Battle of Solway Moss

Article

November 28, 2021

The Battle of Solway Moss (Battle of Solway Moss) was fought on the English side of the English-Scotland border at Solway Moss near the Esk River on November 24, 1542. Battle between the Kingdom of England and the Kingdom of Scotland. Also known as the Battle of Solway Wetlands. King Henry VIII of England demanded that his nephew James V of Scotland leave the Roman Catholic Church, but immediately invaded southwestern Scotland when it was refused. In contrast, the Scottish troops that invaded England were poorly organized and commanded, resulting in many Scottish prisoners of war or drowning. The news of this defeat is said to havetened the death of James V.

Background

When King Henry VIII of England left the Roman Catholic Church and made himself the head of the Anglican Church, he also demanded that his nephew, King James V of Scotland, leave the Catholic Church.
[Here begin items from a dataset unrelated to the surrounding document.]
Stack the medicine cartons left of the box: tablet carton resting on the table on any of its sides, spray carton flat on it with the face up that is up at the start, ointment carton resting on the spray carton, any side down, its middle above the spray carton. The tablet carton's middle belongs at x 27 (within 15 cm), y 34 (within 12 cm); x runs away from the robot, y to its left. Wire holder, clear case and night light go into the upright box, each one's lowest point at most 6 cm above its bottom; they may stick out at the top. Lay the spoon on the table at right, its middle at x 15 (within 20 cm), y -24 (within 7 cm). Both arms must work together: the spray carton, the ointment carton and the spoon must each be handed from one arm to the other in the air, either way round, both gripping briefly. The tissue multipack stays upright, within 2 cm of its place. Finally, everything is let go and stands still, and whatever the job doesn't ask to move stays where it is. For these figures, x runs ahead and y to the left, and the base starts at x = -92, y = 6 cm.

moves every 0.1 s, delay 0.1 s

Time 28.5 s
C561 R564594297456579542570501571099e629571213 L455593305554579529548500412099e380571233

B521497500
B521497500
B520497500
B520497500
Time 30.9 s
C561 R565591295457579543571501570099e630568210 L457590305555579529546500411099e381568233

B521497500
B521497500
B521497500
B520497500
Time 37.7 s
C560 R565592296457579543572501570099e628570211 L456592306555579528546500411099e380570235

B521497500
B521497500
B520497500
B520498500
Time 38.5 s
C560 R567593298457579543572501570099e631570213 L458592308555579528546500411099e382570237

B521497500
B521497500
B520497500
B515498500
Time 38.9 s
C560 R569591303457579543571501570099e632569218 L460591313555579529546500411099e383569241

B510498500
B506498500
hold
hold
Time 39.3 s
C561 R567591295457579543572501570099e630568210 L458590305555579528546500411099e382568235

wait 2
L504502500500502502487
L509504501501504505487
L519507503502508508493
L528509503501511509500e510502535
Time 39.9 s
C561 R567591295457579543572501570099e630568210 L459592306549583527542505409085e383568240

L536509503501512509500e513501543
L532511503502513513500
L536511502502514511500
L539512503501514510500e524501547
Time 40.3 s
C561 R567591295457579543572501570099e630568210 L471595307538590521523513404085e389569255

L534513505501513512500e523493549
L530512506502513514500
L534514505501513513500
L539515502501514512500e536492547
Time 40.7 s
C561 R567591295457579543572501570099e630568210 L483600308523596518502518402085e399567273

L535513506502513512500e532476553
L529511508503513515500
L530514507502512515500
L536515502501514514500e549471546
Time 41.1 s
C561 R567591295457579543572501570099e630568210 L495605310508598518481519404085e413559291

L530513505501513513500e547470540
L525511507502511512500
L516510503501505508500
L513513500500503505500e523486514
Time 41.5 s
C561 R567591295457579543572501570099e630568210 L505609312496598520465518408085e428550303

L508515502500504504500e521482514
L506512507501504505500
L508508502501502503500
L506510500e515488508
Not only did James V ignore the request, he also refused to meet Henry VIII in York. Furious Henry VIII invaded Scotland. In retaliation for this massive invasion, James V ordered Sir Robert Maxwell to draft.

Combat

On November 24, 1542, the Scottish army, estimated to be between 15,000 and 18,000, advanced to England. Sir Maxwell was not officially appointed commander of the Scottish Army, but he declared himself to lead the attack. According to George Douglas of Pittendreak, who was not on the scene, and later Chronicles, Oliver Sinclair, a favorite of James V in the absence of Sir Maxwell, claimed to have been appointed commander by James V. According to this record, the conflict caused confusion in command. According to the records of England commanders Sir Wharton and William Masgrave, it was Sir Maxwell who actually took command, but he fought with other Scottish aristocrats, who surrendered to him on the banks of the River Esk. .. Scottish troops advancing to England encountered 3,000 English troops led by Sir Wharton near Solway Moss. The battle resulted in a total collapse of the uncontrolled Scottish army. Scottish troops were first chased by English cavalry at Oakshaw Hill and then climbed Arthuret Hill. It was on the south bank of the Esk River, but I noticed that it was being driven between the river and the mud. The Scottish army still desperately counterattacked, but was not an enemy of the English army and soon surrendered. According to Sir Wharton, there was no battle-like battle, just driving the Scottish people between the Esk and Lin rivers. According to a Scottish writer, the Scottish army was "deceived by its own directions." Hundreds of Scottish people were said to have drowned in rivers and swamps in the turmoil of the battle. James V, who was not on the battlefield (he stayed in Lochmaben), humiliatedly withdrew to Falkland Palace while suffering from a fever. The queen's birth of a daughter instead of a son discouraged him from living, and the Stuarts said that "one woman would rise and one woman would perish." Two weeks later, James V.